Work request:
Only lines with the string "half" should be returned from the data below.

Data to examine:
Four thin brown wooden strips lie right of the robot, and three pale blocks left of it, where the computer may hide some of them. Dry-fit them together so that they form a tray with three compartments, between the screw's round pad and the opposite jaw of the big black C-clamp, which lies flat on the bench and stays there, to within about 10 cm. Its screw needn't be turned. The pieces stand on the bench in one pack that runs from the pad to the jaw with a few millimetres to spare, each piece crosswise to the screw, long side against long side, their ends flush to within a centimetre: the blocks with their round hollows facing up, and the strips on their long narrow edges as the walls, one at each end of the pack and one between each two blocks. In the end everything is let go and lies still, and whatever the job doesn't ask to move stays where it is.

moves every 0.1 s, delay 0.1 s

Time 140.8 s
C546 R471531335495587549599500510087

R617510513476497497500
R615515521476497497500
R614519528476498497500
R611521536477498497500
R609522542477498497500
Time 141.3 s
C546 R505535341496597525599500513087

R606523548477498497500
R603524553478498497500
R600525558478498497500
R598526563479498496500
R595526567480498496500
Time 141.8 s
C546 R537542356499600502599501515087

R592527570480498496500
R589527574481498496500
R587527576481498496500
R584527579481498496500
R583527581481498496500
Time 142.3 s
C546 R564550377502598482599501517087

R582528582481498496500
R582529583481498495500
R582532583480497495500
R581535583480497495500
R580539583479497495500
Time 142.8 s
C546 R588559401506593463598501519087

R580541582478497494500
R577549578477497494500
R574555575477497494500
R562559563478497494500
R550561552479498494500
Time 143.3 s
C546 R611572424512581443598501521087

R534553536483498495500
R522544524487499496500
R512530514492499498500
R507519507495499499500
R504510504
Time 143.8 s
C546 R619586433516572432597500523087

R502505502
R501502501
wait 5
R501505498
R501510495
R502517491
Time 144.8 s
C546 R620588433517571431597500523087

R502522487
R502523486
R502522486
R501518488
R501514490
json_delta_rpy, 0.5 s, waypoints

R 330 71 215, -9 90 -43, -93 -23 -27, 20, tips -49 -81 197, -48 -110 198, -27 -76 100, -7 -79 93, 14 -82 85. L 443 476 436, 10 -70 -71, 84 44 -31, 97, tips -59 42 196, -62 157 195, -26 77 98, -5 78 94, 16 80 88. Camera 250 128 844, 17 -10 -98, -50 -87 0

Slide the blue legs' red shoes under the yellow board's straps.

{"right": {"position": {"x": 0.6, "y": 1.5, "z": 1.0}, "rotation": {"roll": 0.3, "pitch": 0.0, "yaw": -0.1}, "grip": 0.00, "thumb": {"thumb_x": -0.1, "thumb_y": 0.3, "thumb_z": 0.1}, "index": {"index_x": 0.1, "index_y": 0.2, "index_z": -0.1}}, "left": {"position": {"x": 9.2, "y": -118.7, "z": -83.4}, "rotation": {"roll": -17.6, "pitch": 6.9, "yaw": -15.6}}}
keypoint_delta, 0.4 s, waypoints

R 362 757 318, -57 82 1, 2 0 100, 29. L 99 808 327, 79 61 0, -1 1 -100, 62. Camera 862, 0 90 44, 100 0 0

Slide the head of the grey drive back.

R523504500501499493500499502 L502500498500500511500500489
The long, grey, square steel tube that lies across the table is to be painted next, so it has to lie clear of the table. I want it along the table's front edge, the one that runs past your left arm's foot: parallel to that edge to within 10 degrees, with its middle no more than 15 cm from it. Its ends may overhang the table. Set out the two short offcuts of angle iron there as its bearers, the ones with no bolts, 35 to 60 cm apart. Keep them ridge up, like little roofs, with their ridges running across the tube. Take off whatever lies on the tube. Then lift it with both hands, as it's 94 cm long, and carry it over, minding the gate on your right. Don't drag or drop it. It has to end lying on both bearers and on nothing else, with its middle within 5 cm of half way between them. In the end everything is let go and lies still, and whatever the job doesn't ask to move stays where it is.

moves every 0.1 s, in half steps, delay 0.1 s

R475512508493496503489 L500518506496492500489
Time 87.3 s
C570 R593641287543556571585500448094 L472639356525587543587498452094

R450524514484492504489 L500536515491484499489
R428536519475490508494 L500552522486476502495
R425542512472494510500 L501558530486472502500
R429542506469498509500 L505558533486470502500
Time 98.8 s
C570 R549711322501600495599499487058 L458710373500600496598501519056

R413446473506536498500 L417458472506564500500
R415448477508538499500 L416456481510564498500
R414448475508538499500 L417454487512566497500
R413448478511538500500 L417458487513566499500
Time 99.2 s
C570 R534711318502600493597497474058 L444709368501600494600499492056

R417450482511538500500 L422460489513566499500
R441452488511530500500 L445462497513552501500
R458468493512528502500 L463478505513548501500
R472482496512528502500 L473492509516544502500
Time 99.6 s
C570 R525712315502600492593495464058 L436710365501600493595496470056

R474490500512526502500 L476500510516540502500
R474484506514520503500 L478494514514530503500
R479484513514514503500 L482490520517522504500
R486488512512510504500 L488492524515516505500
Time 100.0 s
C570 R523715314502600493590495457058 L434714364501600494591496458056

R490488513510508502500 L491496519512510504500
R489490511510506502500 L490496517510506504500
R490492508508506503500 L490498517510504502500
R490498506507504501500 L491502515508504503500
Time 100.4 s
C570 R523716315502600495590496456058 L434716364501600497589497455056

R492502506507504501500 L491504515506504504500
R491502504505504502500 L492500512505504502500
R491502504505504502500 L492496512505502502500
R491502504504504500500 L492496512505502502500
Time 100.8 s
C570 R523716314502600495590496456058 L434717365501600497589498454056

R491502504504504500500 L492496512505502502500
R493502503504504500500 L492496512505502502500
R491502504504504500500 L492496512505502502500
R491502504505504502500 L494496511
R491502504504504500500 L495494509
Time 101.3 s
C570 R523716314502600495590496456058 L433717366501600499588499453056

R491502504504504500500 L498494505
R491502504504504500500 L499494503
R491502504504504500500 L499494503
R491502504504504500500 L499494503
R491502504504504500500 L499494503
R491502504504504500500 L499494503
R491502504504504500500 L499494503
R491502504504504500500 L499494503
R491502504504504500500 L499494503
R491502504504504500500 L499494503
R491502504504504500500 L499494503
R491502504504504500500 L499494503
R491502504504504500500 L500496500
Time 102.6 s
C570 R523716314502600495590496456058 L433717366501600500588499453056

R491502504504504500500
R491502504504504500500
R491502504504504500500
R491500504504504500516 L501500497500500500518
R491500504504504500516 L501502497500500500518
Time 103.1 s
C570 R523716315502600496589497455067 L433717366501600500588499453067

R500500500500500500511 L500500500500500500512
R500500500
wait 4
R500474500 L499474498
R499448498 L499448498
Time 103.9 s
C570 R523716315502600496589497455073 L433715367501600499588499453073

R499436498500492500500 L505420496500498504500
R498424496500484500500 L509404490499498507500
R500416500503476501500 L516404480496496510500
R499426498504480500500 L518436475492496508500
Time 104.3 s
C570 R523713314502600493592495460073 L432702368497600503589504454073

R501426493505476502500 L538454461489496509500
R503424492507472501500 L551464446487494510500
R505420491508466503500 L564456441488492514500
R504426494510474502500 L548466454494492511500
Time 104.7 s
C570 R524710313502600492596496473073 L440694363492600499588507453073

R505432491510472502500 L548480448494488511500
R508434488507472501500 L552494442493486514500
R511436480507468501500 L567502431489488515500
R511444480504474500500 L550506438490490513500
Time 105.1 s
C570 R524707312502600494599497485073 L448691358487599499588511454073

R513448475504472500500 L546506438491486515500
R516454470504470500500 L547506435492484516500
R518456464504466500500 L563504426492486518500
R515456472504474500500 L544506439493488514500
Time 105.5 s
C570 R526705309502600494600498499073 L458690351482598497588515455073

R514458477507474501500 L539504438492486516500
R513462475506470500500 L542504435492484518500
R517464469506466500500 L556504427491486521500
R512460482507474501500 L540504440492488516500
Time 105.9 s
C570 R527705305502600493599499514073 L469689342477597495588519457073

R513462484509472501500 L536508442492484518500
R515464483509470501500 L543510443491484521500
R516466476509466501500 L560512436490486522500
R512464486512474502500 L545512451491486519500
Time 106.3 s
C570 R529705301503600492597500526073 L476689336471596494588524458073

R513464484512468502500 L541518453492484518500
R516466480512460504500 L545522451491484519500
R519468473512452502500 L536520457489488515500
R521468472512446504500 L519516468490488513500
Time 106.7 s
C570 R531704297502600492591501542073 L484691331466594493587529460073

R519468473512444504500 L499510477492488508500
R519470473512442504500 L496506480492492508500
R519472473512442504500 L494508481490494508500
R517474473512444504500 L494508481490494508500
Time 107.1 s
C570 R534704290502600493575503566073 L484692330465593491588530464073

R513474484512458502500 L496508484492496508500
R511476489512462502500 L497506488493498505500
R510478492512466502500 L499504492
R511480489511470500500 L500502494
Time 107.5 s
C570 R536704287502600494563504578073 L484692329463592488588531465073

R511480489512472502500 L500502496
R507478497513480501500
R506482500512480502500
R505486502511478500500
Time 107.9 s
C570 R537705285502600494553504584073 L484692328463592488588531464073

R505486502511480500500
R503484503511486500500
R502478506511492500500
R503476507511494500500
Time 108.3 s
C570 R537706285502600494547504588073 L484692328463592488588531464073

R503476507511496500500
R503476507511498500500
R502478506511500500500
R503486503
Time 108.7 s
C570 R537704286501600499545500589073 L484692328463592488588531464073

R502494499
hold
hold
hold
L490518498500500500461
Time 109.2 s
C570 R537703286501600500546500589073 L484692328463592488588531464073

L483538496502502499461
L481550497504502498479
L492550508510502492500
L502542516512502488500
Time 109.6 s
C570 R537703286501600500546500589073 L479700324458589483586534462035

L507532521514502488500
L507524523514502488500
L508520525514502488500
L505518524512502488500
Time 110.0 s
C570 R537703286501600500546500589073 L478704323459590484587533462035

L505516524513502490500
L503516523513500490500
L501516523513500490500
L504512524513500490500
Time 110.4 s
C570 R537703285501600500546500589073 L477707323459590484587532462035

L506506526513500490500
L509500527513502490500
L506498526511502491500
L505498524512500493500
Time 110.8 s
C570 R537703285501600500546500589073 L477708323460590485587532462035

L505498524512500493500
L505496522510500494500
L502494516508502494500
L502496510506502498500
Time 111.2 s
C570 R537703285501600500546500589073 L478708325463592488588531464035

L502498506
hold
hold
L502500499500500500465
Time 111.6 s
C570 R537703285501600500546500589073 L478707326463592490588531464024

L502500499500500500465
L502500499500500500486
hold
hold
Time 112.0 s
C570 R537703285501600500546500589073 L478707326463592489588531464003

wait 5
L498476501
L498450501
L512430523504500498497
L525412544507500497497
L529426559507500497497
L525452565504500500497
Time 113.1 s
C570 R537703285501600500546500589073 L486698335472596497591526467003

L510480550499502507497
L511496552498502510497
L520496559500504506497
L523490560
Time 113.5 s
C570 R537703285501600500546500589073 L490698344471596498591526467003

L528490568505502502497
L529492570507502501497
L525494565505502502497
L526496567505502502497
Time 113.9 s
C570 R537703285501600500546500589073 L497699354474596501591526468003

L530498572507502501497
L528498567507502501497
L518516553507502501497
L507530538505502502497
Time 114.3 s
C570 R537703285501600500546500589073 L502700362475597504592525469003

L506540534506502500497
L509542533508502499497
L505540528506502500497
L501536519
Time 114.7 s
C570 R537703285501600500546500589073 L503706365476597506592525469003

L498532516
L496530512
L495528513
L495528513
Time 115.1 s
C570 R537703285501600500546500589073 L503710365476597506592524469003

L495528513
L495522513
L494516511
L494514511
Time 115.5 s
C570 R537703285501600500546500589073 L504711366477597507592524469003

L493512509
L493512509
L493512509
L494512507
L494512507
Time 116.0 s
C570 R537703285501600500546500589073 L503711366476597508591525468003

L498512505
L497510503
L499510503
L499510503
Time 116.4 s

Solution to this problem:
The long, grey, square steel tube that lies across the table is to be painted next, so it has to lie clear of the table. I want it along the table's front edge, the one that runs past your left arm's foot: parallel to that edge to within 10 degrees, with its middle no more than 15 cm from it. Its ends may overhang the table. Set out the two short offcuts of angle iron there as its bearers, the ones with no bolts, 35 to 60 cm apart. Keep them ridge up, like little roofs, with their ridges running across the tube. Take off whatever lies on the tube. Then lift it with both hands, as it's 94 cm long, and carry it over, minding the gate on your right. Don't drag or drop it. It has to end lying on both bearers and on nothing else, with its middle within 5 cm of half way between them. In the end everything is let go and lies still, and whatever the job doesn't ask to move stays where it is.
moves every 0.1 s, in half steps, delay 0.1 s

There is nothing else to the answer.